60 Persen Investasi di Indonesia Datangkan Cuan, Airlangga Ungkap Pembeda dengan Negara Lain
Menteri Koordinator Bidang Perekonomian Airlangga Hartarto mengungkapkan, 60 persen investasi di Indonesia menghasilkan laba. Kondisi ini dinilai menjadi daya tarik investasi bagi investor yang mau menanamkan modalnya ke Indonesia.
Menko Airlangga mengatakan, kondisi ini membuat Indonesia lebih unggul dari sisi iklim investasi jika dibandingkan dengan negara-negara ASEAN. Ia optimistis, target investasi yang mencapai lebih dari Rp2.000 triliun pada tahun 2026 akan dapat tercapai.
"Apa yang membedakan Indonesia dengan negara lain, adalah kontribusi terhadap keuntungan. Sekitar 60 persen investasi di Indonesia itu menghasilkan laba," ujar Menko Airlangga dalam konferensi pers di Kementerian Investasi dan Hilirisasi/BKPM, Kamis (23/4/2026).
Baca Juga: Rincian Sebaran Investasi Rp498 Triliun yang Masuk RI di Kuartal I 2026, Serap 706 Ribu Pekerja
Selain faktor tersebut, Airlangga menilai stabilitas ekonomi menjadi daya tarik utama bagi investor untuk tetap masuk ke Indonesia. Pertumbuhan ekonomi Indonesia mampu dijaga di angka kurang lebih 5 secara rerata, yang membuat iklim investasi di dalam negeri semakin menarik."Indonesia resilience terhadap berbagai gejolak termasuk gejolak yang terakhir," ucap Airlangga.
Disamping itu, Airlangga menyebut populasi yang besar menciptakan market Indonesia lebih menarik ketimbang negara-negara di kawasan. Konsumsi domestik yang saat ini berkontribusi dominan terhadap pertumbuhan ekonomi menjadi kekuatan fundamental perekonomian nasional.
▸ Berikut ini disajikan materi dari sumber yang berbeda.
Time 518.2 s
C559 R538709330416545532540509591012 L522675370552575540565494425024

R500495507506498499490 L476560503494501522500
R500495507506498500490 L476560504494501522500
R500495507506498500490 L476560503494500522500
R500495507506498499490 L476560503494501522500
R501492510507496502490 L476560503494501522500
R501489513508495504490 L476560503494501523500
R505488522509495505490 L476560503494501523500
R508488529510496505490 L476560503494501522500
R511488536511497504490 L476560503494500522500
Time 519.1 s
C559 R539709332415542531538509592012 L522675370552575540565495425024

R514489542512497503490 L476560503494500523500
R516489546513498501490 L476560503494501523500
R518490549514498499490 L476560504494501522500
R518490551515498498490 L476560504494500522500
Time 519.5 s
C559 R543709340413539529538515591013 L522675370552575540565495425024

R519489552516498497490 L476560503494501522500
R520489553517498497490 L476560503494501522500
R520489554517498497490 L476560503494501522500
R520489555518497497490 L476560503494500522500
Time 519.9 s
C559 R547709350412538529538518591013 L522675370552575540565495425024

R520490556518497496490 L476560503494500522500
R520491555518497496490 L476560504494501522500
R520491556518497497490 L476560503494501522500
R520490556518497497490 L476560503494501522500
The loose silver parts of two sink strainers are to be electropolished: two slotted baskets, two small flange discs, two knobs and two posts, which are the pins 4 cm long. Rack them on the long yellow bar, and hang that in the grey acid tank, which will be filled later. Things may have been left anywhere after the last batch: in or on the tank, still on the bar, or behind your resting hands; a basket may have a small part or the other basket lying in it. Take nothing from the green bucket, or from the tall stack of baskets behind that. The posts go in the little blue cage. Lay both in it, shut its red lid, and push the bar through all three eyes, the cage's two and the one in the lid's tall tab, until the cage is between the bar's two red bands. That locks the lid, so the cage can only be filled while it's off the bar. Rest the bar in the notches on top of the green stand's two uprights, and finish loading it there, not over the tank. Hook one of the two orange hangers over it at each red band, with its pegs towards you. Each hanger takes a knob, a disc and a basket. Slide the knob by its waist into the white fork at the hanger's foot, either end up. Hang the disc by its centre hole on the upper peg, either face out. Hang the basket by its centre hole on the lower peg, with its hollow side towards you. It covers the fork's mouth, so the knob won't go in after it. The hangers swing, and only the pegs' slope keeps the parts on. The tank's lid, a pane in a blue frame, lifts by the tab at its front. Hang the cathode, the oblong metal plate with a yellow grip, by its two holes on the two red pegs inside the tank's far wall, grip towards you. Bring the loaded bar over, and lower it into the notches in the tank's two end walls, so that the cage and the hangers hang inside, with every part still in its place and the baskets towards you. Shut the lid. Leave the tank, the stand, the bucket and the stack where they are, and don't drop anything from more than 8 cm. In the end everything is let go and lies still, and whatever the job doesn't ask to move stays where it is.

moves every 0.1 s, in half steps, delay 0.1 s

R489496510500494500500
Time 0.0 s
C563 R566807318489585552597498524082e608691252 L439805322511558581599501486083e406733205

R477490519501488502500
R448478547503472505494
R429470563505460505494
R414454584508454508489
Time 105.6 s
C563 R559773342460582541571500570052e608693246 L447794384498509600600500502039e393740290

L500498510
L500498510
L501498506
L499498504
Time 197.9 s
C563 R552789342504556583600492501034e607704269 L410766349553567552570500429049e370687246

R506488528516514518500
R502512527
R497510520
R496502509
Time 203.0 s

"Indonesia juga punya domestic market yang kuat. Sehingga dengan demikian ini menjadi buffer terhadap berbagai gejolak ataupun krisis," jelasnya.
Baca Juga: Investasi 2025 Tembus Rp1.931 T Belum Selaras dengan Keamanan dan Kesejahteraan Pekerja
Airlangga menambahkan, Pemerintah terus mendorong peningkatan iklim investasi sebagai motor penggerak perekonomian lewat berbagai kebijakan hingga stimulus fiskal. Misalnya pengembangan Kawasan Ekonomi Khusus (KEK) dan pembukaan berbagai kawasan industri dengan untuk menarik investasi masuk.
"Indonesia mendorong pengembangan Special Economic Zone, Kawasan Ekonomi Khusus maupun kawasan industri," pungkasnya.